Габриель Конрой - Гарт Фрэнсис Брет - Страница 71
- Предыдущая
- 71/140
- Следующая
Однако, вопреки зловещим пророчествам, миссис Конрой не обнаруживала ни малейшего намерения покинуть своего мужа. С необыкновенной быстротой, присущей всему, что произрастает в здешнем благодатном климате, на холме Конроя появился новый дом. Он стоял, окруженный соснами; в жаркие летние дни свежий тес пузырился смолой и источал сам лесные ароматы. Внутри дом был отлично обставлен; женственность и вкус миссис Конрой сказались в веселых ситчиках, которыми она обила всю мебель, в белых шелковых занавесках, в изящного рисунка коврах; побуждаемый братской любовью, Гэбриель привез огромный рояль и учительницу музыки для Олли.

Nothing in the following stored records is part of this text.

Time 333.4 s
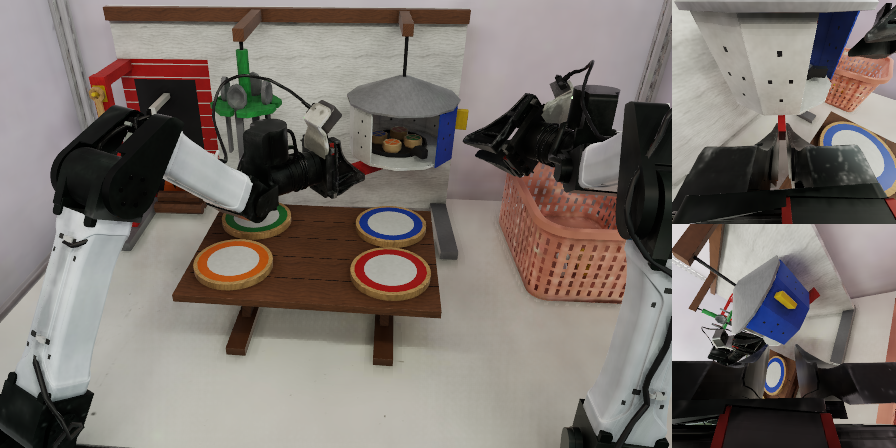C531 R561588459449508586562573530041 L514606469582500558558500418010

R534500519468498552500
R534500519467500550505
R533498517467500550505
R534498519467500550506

Виднейшие люди округа навещали Конроев; даже лица, занимающие ответственные посты в администрации штата, не могли теперь отрицать, что мистер Дамфи придал определенную респектабельность Гнилой Лощине; они признали и то, что миссис Конрой бесспорно привлекательная женщина. Достопочтенный мистер Бланк, когда он приезжал последний раз в Гнилую Лощину для встречи с избирателями, обедал у миссис Конрой. Именно в гостиной Конроев достопочтенный судья Бисуингер впервые поведал слушателям некоторые из своих наиболее блистательных анекдотов. Могучая грудь полковника Старботтла не раз и не два тревожно вздымалась от гастрономических шедевров миссис Конрой; он увез из Гнилой Лощины весьма живые впечатления о прелести хозяйки, которыми не уставал в дальнейшем делиться с друзьями; а равно и уверенность в своем собственном успехе, которую также не считал возможным скрывать. Сам Гэбриель мало бывал в новом доме, фактически приходил только поесть и поспать. Если же Олли удавалось задержать его подольше, то Гэбриель без сюртука, в одной жилетке, отсиживался на заднем крыльце, ссылаясь на то, что табачный дым из его короткой черной трубки может самым роковым образом отравить воздух во внутренних помещениях.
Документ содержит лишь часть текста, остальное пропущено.